On Apr 14, 2009, at 9:52 AM, Laird Nelson wrote:

In the simple-webservice example that ships with OpenEJB 3.1, the interface (CalculatorWs) is annotated with @WebService (and nothing else), and the implementation (CalculatorImpl) is annotated *both *with @Stateless *and * @WebService, and implements CalculatorWs. The associated test passes ( CalculatorTest)--and it only tests the web service functionality, not the
EJB functionality.

It definitely does test the "EJB" functionality. Transactions are started, interceptors are invoked, etc. etc. The only real difference between invoking the EJB via a Local interface or a Web Service is the client and how the invocation is sent to the container for processing. But strictly speaking both "views" reach StatelessContainer.invoke(...) and are handled identically.

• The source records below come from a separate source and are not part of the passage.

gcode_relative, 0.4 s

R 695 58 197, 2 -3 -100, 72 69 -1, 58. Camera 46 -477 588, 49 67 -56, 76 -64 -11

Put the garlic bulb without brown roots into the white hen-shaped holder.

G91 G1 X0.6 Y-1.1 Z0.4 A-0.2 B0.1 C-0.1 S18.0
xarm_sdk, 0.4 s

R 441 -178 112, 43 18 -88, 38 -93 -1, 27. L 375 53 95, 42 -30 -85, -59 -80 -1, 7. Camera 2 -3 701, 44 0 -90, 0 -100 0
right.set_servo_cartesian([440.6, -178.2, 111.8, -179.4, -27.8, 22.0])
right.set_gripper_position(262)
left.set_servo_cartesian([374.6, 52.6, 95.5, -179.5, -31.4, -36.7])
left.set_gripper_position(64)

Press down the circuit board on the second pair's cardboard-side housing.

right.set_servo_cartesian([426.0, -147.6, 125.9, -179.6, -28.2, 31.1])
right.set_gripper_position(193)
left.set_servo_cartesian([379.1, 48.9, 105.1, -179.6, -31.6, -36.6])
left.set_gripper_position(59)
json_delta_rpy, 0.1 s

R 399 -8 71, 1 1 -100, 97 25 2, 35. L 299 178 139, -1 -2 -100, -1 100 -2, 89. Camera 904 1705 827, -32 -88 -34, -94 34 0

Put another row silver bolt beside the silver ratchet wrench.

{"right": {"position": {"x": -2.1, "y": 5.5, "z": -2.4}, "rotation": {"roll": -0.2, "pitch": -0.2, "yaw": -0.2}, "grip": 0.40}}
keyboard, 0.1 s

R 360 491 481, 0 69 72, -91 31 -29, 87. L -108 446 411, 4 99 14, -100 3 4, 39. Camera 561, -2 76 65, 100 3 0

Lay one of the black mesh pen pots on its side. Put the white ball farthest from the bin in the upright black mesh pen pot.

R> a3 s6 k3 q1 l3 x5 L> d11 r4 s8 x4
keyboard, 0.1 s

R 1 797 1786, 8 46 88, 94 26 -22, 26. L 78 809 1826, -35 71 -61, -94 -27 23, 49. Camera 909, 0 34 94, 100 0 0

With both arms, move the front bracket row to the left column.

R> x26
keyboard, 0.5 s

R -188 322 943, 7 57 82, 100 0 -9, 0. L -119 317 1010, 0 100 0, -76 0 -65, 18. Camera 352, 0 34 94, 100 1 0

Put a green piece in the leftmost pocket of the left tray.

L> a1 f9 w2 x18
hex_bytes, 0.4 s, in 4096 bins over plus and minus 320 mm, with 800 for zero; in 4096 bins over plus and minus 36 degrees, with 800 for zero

It's my understanding that in EJB 3.0 if you don't explicitly mark any
business interface as being either @Remote or @Local, it defaults to @Local,

Close. @WebService counts too (either on the interface itself or via "endpointInterface = "org.superbiz.calculator.CalculatorWs"").

So there's no defaulting in this situation. The interface is marked explicitly as a service endpoint interface (<service-endpoint> in the ejb-jar.xml) and therefore not implicitly marked as Local (<business- local>).

From these conversations, I would expect that if I were to add a test to CalculatorTest.java that attempted to locate the "CalculatorImplLocal" bean
in JNDI, either that lookup would fail or an invocation on the
resulting CalculatorWs
interface would fail.  Is this correct?

If it *is* correct, why is the CalculatorImpl class in that example marked as @Stateless (in addition to @WebService), since I can't see any way (from our discussions) that any test written against the EJB interfaces could
pass?

Not sure I followed the logic, but as mentioned above in all cases it is an EJB invocation regardless of the "view" the client has of the bean (i.e. web service vs. business local vs. business remote, etc.). Think of them as different doors to the exact same room with the exact same stuff in it. In this situation, @WebService is a door and @Stateless is the room and the stuff is all the things the bean can lookup or have injected. If you add an @Local interface, you simply add another door to the room, not another room. Regardless of which door you use, you still end up at the same place and can use the same stuff.